3.3.5 Duurzaamheidsbeleid
3.3.5.1 Beleidskader

Leiden is een fijne stad om in te wonen, te werken en te leven. Dat willen we graag zo houden. In de komende jaren staat Leiden voor grote uitdagingen op het gebied van wonen, werken, duurzaamheid en mobiliteit, zoals benoemd in het coalitieakkoord 'Samen maken we de stad'. Om slagvaardig met de omvangrijke opgave van duurzame verstedelijking aan de slag te gaan zijn vier belangrijke opgaven benoemd (Aanpak Duurzaamheidsopgaven 2019 (Z-1348277): de energietransitie, klimaatadaptatie en biodiverse vergroening, circulaire economie en duurzame mobiliteit. Voor elk van deze opgaven is een uitvoeringsprogramma opgesteld. Deze uitvoeringsprogramma richten zich op de ambities, doelen, benodigde inspanningen en beoogde resultaten.


Klimaatadaptatie en biodivers vergroenen

Leiden heeft de ambitie om in 2050 een klimaatbestendige stad te zijn, waarbij Leiden zichtbaar groener is geworden en de biodiversiteit is vergroot (Leiden Biodivers en Klimaatbestendig, Samen maken we Leiden groener! Uitvoeringsprogramma 2020-2023 (RV 20.0074, 2020)). De ambities en doelen voor klimaatadaptatie, vergroenen en biodiversiteit kennen veel samenhang en kunnen niet los van elkaar gezien worden. Deze ambitie sluit aan op de Deltabeslissing Ruimtelijke Adaptatie, waarin als doel is gesteld dat Nederland in 2050 zo goed mogelijk klimaatbestendig is ingericht voor wateroverlast, droogte, hitte en overstromingen.

Warmtevisie

Op 12 september 2017 is de Leidse Warmtevisie vastgesteld (RV 17.0072) door de gemeenteraad. Deze is in 2022 bijgewerkt en opnieuw vastgesteld (RV 22.0024). In deze visie staat dat Leiden inzet op een mix van duurzame warmtebronnen als andere mogelijkheden voor aardgas, zoals restwarmte, aquathermie en geothermie. Via grotere en kleinere warmtenetten kan deze warmte geleverd worden aan woningen en bedrijfspanden. Het doel van de Leidse Warmtevisie is om in 2050 een aardgasvrije stad te zijn.

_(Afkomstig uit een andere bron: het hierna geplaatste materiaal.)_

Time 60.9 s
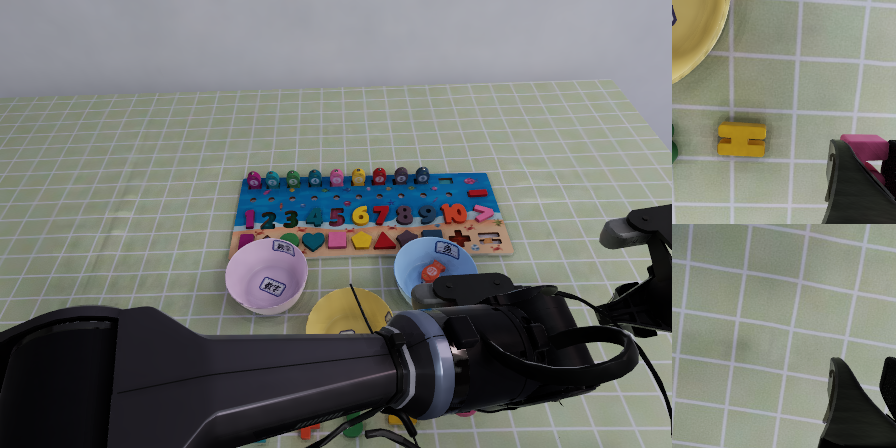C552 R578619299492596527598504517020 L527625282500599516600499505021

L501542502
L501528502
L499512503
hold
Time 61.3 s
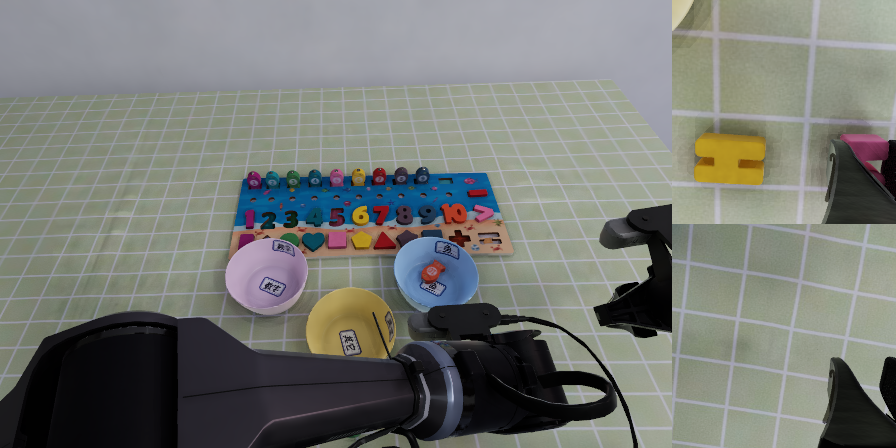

De Leidse Warmtevisie toont aan dat de opgave om alle Leidse huizen in 2050 niet meer met aardgas te verwarmen enorm is. Ongeveer 50.000 huizen moeten in 33 jaar anders verwarmd gaan worden. Dit zijn er gemiddeld 1.500 per jaar. Het doel in de warmtevisie is drieledig

  • de komende jaren moeten er meer huizen aangesloten worden op het warmtenet
  • in wijken waar het uitbreiden van het warmtenet wat complexer is kan gekozen worden voor geheel elektrische verwarming;
  • voor de huizen die (nog) niet op het warmtenet kunnen worden op het warmtenet, geldt dat er in ieder geval flink geïsoleerd moeten worden zodat deze gebruik kunnen maken bij bijvoorbeeld een warmtepomp.

3.3.5.2 Onderzoeksresultaten

De bouwopgave van 176 woningen biedt de kans om deze woningen klimaatadaptief en natuurinclusief te ontwikkelen en hiermee bij te dragen aan de doelen met betrekking tot klimaatadaptatie en biodivers vergroenen.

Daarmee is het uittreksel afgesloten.